Can someone help me in "part b" of this question- https://gateoverflow.in/1724/gate1998-10 .

I am still not able to understand why $R^0$ is considered here ?

and what is $R^0 $?

Is it Equality relation?

Do we have to consider it in every question of this type ?

+4 votes

Best answer

In relations $R^0$ is Always the Identity relation (Equality relation as you termed). We can prove it in 3 ways.

1. Just By-heart it and think of it as an Axiom of relations.
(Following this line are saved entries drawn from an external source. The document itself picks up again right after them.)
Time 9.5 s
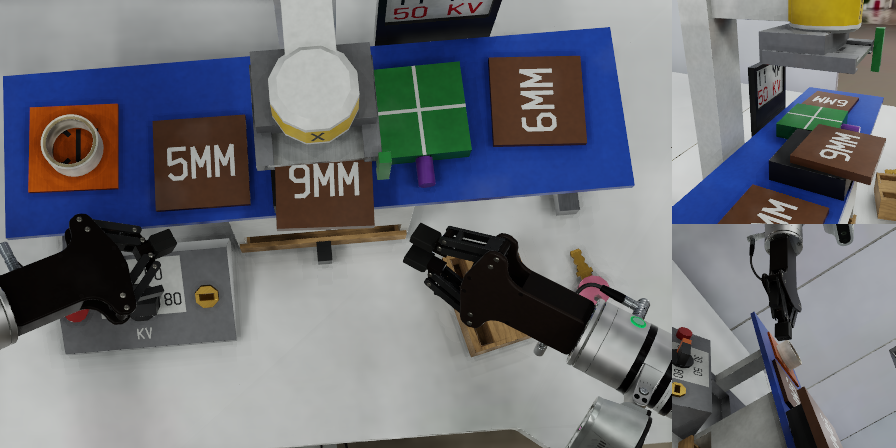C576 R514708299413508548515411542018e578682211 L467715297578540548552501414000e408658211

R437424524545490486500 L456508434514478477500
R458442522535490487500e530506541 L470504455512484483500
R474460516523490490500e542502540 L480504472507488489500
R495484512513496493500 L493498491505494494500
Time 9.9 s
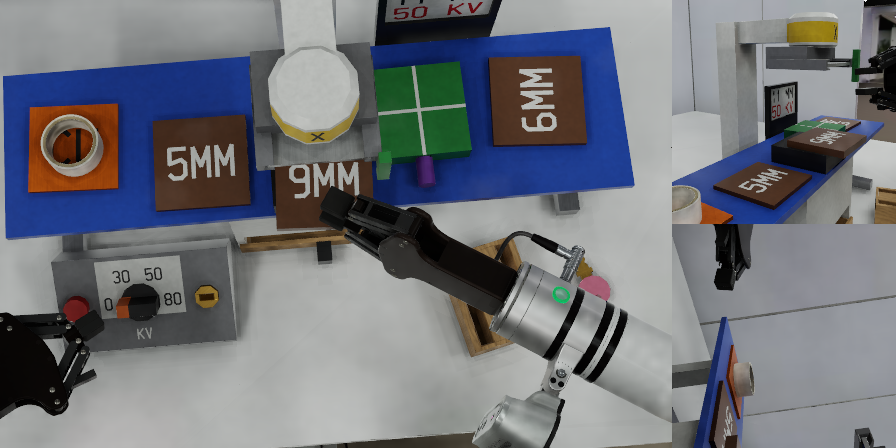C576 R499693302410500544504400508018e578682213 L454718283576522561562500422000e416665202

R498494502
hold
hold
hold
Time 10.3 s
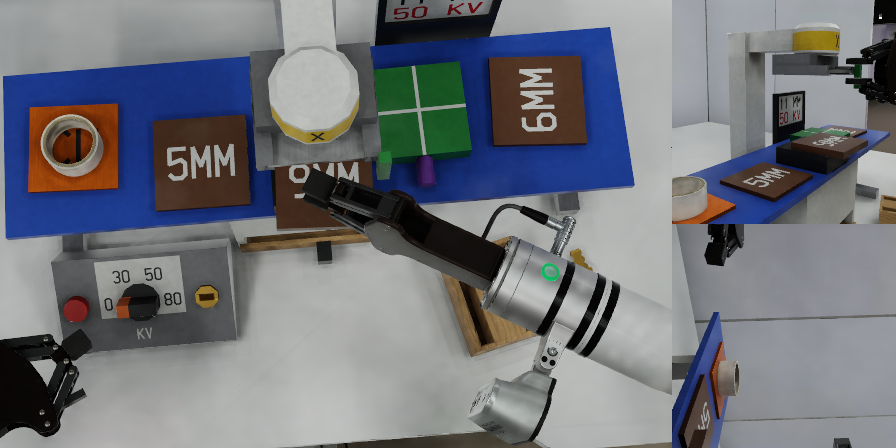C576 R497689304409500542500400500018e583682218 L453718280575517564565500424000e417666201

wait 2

2. We know in Relation theory $R^n.R^0 = R^n$ where $.$ is Composition Operator (Composition/Composite of two relations)

We could even write $R.R^0 = R$, Now you need to think what should be $R^0$ in such a way that When any relation is Composed with it, results in the same relation. (Sounds like **Identity element** for Composition of relation)
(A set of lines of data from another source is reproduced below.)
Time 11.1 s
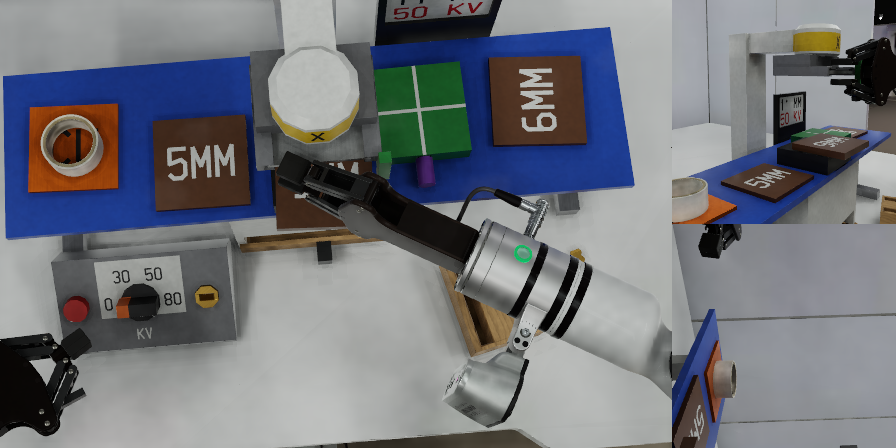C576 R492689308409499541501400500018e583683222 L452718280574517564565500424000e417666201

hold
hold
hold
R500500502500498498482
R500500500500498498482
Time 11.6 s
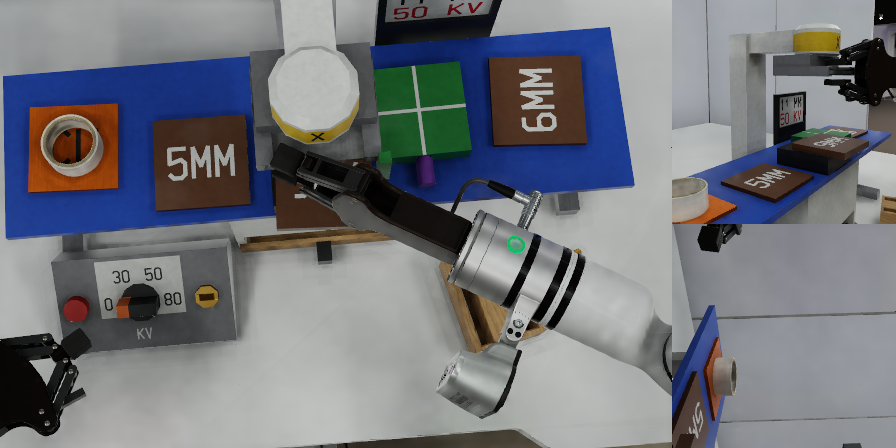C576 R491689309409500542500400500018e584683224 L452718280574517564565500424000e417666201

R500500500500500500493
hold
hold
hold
3. Answer Why in General mathematics $n^0 = 1$ where $n \neq 0$. If you can answer that, You can answer why $R^0$ is always the Identity relation.

Try it.

+1

Thanks for point $2$ and $3$. Now it looks intuitive to me. :)
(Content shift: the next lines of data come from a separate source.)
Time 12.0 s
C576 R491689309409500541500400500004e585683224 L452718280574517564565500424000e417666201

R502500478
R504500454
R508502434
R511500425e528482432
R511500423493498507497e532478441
$\frac{R^1}{R^1} = R^{1-1}= R^0= R^{-1}.R = I$

Matrix for $R^0$ will be = $\begin{bmatrix} 1 &0 &0 \\ 0&1 &0 \\ 0&0 &1 \end{bmatrix}$ for n=3 and it's always true for every non empty relation.

$\frac{R^1}{R^1} = R^{1-1}= R^0= R^{-1}.R = I$

Matrix for $R^0$ will be = $\begin{bmatrix} 1 &0 &0 \\ 0&1 &0 \\ 0&0 &1 \end{bmatrix}$ for n=3 and it's always true for every non empty relation.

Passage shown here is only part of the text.